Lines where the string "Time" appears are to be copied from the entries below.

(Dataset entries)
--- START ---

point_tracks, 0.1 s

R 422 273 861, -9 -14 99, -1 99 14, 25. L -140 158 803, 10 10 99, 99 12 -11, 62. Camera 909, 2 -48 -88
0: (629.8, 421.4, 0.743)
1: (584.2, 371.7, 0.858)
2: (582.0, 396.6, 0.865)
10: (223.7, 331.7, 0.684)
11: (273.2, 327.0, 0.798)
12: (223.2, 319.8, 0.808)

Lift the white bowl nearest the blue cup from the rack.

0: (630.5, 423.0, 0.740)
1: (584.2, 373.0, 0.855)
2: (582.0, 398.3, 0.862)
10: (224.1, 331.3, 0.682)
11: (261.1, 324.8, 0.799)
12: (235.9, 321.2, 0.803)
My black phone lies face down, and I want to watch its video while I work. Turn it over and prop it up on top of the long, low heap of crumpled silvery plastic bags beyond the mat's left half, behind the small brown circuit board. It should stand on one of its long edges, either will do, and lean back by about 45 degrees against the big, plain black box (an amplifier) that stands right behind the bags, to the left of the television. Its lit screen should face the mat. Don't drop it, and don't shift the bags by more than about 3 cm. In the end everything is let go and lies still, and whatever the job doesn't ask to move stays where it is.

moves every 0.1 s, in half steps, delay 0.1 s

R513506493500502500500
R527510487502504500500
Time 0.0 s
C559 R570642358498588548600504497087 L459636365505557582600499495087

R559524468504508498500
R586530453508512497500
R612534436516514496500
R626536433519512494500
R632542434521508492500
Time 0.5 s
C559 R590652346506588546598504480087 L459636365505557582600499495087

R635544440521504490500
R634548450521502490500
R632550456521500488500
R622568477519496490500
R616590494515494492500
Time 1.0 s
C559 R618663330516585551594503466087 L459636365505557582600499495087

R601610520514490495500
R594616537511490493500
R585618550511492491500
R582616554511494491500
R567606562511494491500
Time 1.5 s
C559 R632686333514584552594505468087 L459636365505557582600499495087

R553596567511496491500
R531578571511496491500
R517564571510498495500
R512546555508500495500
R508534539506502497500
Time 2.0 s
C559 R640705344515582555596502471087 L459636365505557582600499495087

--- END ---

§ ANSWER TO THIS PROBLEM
Time 0.0 s
Time 0.5 s
Time 1.0 s
Time 1.5 s
Time 2.0 s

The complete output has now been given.